Secondo la tradizione nel borgo di Cefalù anche le donne possono essere detentrici di questi saperi magici.

A coloro che svolgono questo servizio è vietato accettare denaro come forma di pagamento o ricompensa. Possono eventualmente accettare alcuni doni in natura come forma di amicizia.

In passato queste figure avevano un ruolo centrale nella comunità, intervenendo collettivamente attraverso gli strumenti della credenza e della medicina popolare.

Alcuni di questi guaritori erano molto noti, non solo nel paese di Cefalù, ma anche altrove; per questo motivo venivano contattati frequentemente da altri paesi o addirittura da emigrati oltreoceano (poiché, riferendo alcuni dati della persona destinataria del rito, la formula poteva essere applicata anche a distanza).

Numerose sono le preparazioni gastronomiche tradizionali di Cefalù che hanno il pesce come materia prima. In particolare tra le specie che sono cucinate in un maggior numero di diverse preparazioni sono i caponi, le acciughe e le sarde, tra le specie ittiche più pescate nella tradizione locale.

Tra le varie ricette si citano, solo a titolo esemplificativo: pasta con capone, arancine di capone, capone ripieno, sarde a beccafico e allinguate, capone, sarde, alici marinate etc.

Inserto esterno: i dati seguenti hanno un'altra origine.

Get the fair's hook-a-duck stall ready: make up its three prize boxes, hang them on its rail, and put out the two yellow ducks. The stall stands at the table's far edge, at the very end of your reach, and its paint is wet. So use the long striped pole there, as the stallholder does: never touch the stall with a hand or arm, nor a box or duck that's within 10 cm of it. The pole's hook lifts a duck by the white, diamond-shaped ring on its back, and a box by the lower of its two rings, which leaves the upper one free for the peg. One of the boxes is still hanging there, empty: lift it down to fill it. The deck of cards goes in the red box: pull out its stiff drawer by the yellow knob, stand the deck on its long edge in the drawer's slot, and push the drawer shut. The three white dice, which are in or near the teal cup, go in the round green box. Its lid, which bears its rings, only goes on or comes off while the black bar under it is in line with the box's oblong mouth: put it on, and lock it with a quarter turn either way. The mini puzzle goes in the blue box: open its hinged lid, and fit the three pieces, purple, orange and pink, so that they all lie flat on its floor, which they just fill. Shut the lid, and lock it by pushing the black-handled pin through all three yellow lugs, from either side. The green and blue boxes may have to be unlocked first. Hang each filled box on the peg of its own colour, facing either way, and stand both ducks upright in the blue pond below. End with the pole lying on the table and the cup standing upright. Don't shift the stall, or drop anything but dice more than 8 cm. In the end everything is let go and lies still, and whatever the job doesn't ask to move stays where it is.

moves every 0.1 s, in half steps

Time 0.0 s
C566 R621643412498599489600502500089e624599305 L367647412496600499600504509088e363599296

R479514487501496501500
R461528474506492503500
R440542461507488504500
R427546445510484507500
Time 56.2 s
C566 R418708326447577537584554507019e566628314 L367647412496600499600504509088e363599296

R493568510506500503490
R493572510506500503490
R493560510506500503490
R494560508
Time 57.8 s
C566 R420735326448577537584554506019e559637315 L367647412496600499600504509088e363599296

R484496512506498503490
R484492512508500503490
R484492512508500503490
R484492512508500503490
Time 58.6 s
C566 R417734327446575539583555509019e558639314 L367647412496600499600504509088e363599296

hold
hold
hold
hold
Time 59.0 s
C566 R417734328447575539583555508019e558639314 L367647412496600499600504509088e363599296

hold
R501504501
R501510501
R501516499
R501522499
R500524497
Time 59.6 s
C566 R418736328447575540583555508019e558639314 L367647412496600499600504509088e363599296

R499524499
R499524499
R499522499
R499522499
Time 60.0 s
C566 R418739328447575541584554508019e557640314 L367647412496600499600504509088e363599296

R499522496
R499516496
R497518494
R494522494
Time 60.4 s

Mentre le preparazioni precedentemente menzionate sono diffuse in varie località costiere della Sicilia (soprattutto settentrionale e nord-occidentale), una ricetta tipica cefaludese è quella delle sarde a ghiritalieddu.

Per preparare questa pietanza le sarde vengono pulite, private della testa e della lisca (riesca); vengono poi tagliate a metà, a linguata, cioè aperte a mò di libro, facendo attenzione che non si stacchino le due metà; vengono poi imbottite con un composto di pangrattato, formaggio grattugiato, aglio, prezzemolo, uva passa e pinoli, succo di limone ed olio; una volta ripiene, le sarde vengono e arrotolate a ghiritalieddu, e vengono poi fritte nell’olio d’oliva o cotte al forno con fettine di limone e foglie d’alloro. Questa ricetta è molto simile a quella delle sarde a beccafico, diffusa in molte località marinare; ciò che la differenzia da queste ultime è la forma, poiché nella tradizione cefaludese nelle sarde a beccafico l’imbottitura è posta tra i due lembi del pesce; le sarde a ghiritalieddu sono invece arrotolate.